I've been connecting fine and I had no issues at all when on a different system but that different system is a small testing system on it's own network and nothing else. I've since removed the problem system from the main network and put on a subnet as recommended and ignored. I did notice a lot of broadcast traffic .255 being generated by the master (using Ethereal) which is a broadcast to everything on the network (some 40 devices). While reading up on subnets (which I did after I created it, wrong I might add.) I read that on large systems when packets are sent by different hosts at the same time those packets will collide and be destroyed and need to be resent.
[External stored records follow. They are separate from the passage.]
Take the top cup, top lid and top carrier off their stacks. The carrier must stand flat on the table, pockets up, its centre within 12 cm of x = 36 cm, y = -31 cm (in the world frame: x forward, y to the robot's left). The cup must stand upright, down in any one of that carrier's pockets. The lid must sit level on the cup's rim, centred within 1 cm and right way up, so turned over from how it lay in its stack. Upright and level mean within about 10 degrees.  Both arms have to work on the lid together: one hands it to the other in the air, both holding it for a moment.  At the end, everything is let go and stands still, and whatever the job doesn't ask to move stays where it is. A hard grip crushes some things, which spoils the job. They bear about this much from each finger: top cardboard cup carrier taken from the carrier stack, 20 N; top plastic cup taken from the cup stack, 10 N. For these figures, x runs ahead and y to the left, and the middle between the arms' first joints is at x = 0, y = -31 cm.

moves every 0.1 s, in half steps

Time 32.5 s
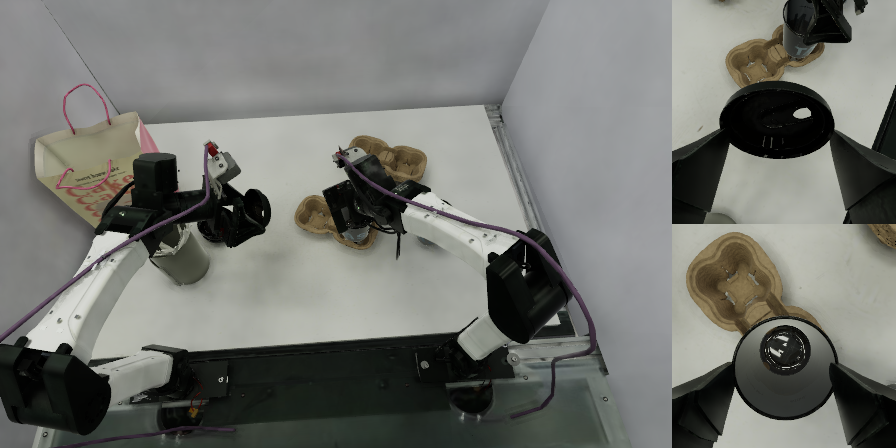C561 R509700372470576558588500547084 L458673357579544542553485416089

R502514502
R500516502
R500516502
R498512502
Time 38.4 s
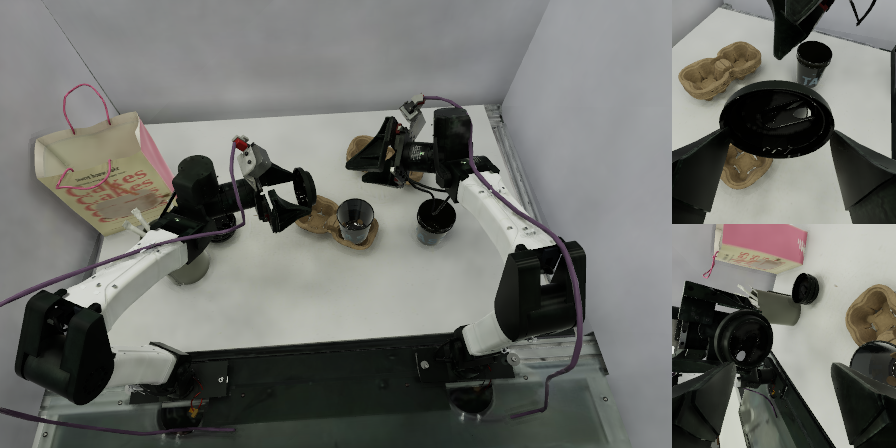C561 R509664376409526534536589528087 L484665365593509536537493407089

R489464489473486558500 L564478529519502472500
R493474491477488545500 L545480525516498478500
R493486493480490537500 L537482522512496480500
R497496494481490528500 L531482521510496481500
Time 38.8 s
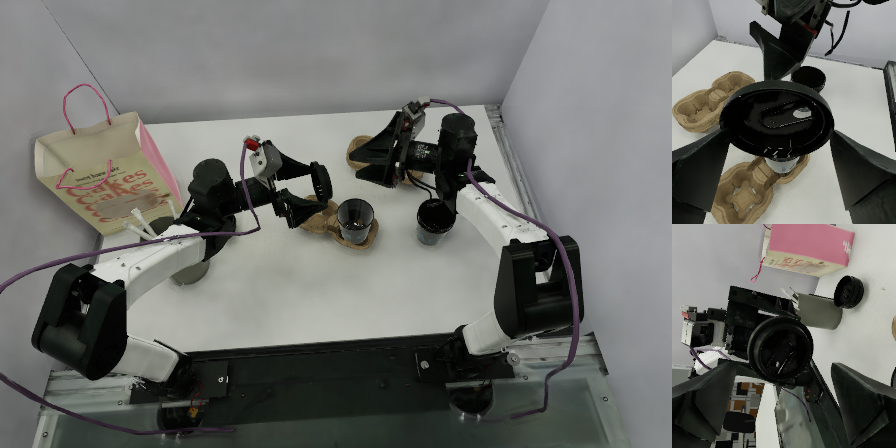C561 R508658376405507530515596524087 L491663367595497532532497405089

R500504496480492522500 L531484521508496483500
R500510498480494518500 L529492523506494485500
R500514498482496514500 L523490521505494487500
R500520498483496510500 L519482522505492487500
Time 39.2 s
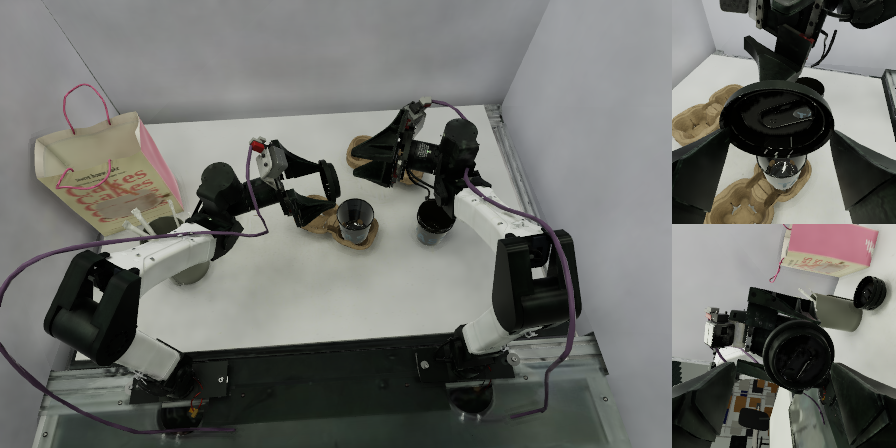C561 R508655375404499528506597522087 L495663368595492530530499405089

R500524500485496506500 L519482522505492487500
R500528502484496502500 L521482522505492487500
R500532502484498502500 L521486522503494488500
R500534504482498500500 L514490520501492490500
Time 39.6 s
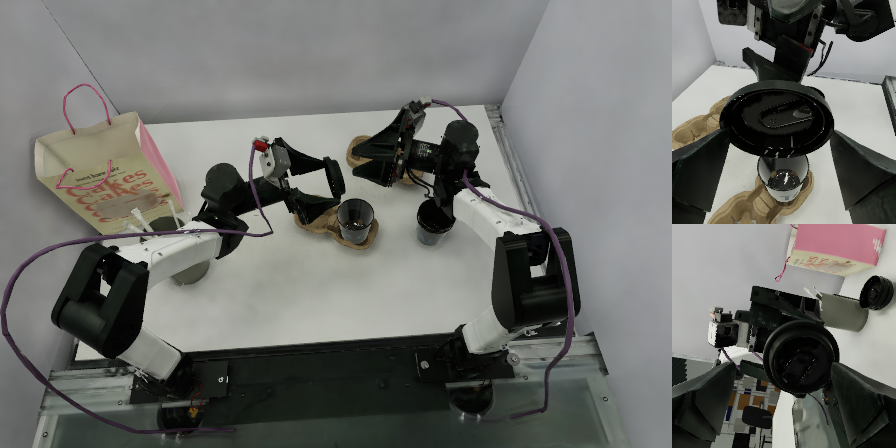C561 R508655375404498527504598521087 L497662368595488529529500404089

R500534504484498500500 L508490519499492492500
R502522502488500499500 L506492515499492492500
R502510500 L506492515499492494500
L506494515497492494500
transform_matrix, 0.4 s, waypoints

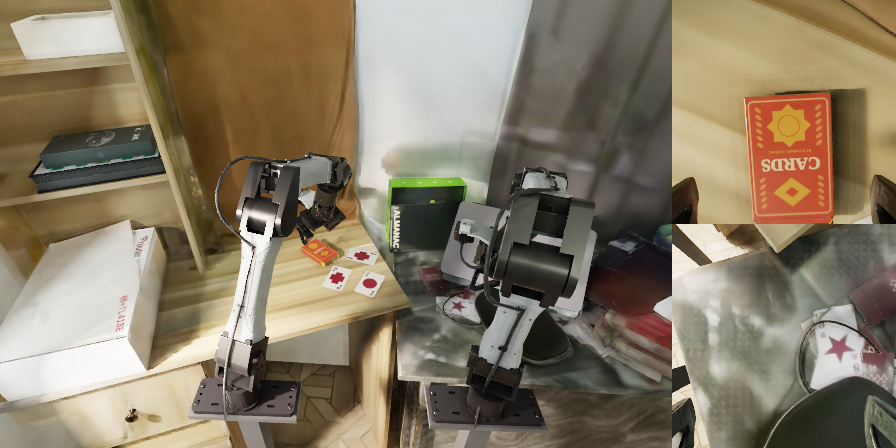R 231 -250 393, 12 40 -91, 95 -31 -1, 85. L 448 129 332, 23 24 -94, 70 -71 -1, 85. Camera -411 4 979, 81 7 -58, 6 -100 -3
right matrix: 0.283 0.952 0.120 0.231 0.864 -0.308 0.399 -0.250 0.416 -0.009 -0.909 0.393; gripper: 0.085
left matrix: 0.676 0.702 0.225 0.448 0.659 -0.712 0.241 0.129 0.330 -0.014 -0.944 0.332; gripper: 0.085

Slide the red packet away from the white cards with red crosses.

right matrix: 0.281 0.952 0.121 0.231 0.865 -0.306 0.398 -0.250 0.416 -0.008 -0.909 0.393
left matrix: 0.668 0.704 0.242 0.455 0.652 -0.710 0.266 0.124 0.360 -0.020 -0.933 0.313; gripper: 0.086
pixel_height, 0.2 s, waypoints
When resent they are randomly delayed to avoid another collision with the previous destroyed packet which will aslo be resent and so on. The system I removed the AMX gear from probably has 40 host devices, cameras, panels, PC, printers, NAS, servers. Alot of traffic, which can't be efficient if collisions are occurring and packets are being destroyed which need to be resent and so on. And when audio is streaming on the same network and cameras. I think from now on I'll be a firm believer and follower of the recommendation to use subnets, at least one just for the AMX gear. It's simple and makes sense. Well maybe not so simple, my little electricians brain (yes I am first and foremost an electrician) is still trying to comprehend some of this.
Since putting it on the subnet which still isn't right but is working and the program is working as well. Beats the F out of me if that was the problem or part of the problem or wasn't the problem at all but at least being on the subnet I can eliminate it as being the problem if it starts up again.
Thanks for your inputs!
my question to vining is, 'are there any DNS requests within your program' ?
does anything make a URL request instead of an IP number request ?
if you do have URLs, ping the name, and replace the name with the IP number for now (temporary work around, ie. no DNS support).
if there are no URL names, i'd like to know that too. and also, does your AMX network have an internet router attached (which may have had a connection error, you may need to check the router/modem logs) ?
you are not alone in having intermittent network errors. i (and others) have been reporting them for some time now with little action. i am asking you about your DNS setup because i know there is a fault there (when the timing is right/wrong). if you lose internet during a DNS lookup, your controller network will log-jam for at least 90 seconds, and the errors may impact other network connections.
as for the port numbering (just for the record), i use various ranges, from around 6 thru to 20, with gaps in between. any memory wasted is no big deal, there's plenty to spare (as far as i've seen so far).
Using Ethereal network protocol analyzer (free download if you don't already use) shows all the network traffic down to the packets and flags and there is a substantial amount of traffic being sent by domain name. Mostly from my laptop attempting to find my NAS wich is mapped as a network drive that's isn't getting resolved because it's not on this subnet since shifting things around but everything is working now except for my RSS which isn't finding the gateway. As I mentioned my subnet is still wrong and I'm not ready to dive in an fix because If I do this I want to do it right with the future needs in mind. I don't want to have reconfigure my static IP's, all the port forwarding, all the subnet masks, vpn's, etc. twice. Having to do it once is more than I want to deal with. So I need to keep reading and get a better understanding of what would be the best route. Should I stay on a class C network or shift to B, obviously B would be better but I could also do a combination of B & C and separate my wired network from my wireless as an invisible barrier to potential hackers.